Keeping pace with movement analysis
Article first published online: 4 AUG 2006
Journal of Animal Ecology
Volume 75, Issue 5, page 1045, September 2006
How to Cite
Hays, G. (2006), Keeping pace with movement analysis. Journal of Animal Ecology, 75: 1045. doi: 10.1111/j.1365-2656.2006.01147.x
- Issue published online: 4 AUG 2006
- Article first published online: 4 AUG 2006
I.D. Jonsen, R. A. Myers & M. C. James (2006) Robust hierarchical state–space models reveal diel variation in travel rates of migrating leatherback turtles. Journal of Animal Ecology, 75, 1046–1057.
Over the last 10 years there has been an explosion of studies where animals have been tracked over a range of spatial and temporal scales. In some cases animals have been followed for over 1 year while they have moved across 1000s of km while, on the other hand, localised movements of small insects are now being resolved over scales of a few metres. While new technology has provided the tools for this wide range of studies, analytical methods for processing the resulting tracking data-sets are still being developed. A central problem to all tracking techniques is that animal locations have an error associated with them and this error may make it difficult to tease apart details of the animal's behaviour. A case in point is satellite tracking using the Argos system where location errors can range from a few hundred metres to many tens of km.

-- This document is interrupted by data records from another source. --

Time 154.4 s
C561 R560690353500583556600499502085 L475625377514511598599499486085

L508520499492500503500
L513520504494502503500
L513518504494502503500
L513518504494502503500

In this paper, Jonsen et al. use Argos data to investigate the speed of travel for leatherback turtles, including diel patterns, as they travel the length of the North Atlantic. This seems like a trivial task, but a problem emerges because the distance moved in a single night (up to about 30 km) is small compared to the inaccuracy of locations. By employing state–space models, Jonsen et al. are able to extract a clear biological signal from this noisy data-set and show how turtles slow down at night on their long journeys, possibly to feed on migrating zooplankton that come towards the surface at that time of day. The study forms an important step in the ongoing development of analytical approaches that will help ecologists get the most from their hard-earned tracking data-sets. Over the next few years ecologists can hope to have an increasingly sophisticated and useful ‘analytical toolbox’ at their disposal.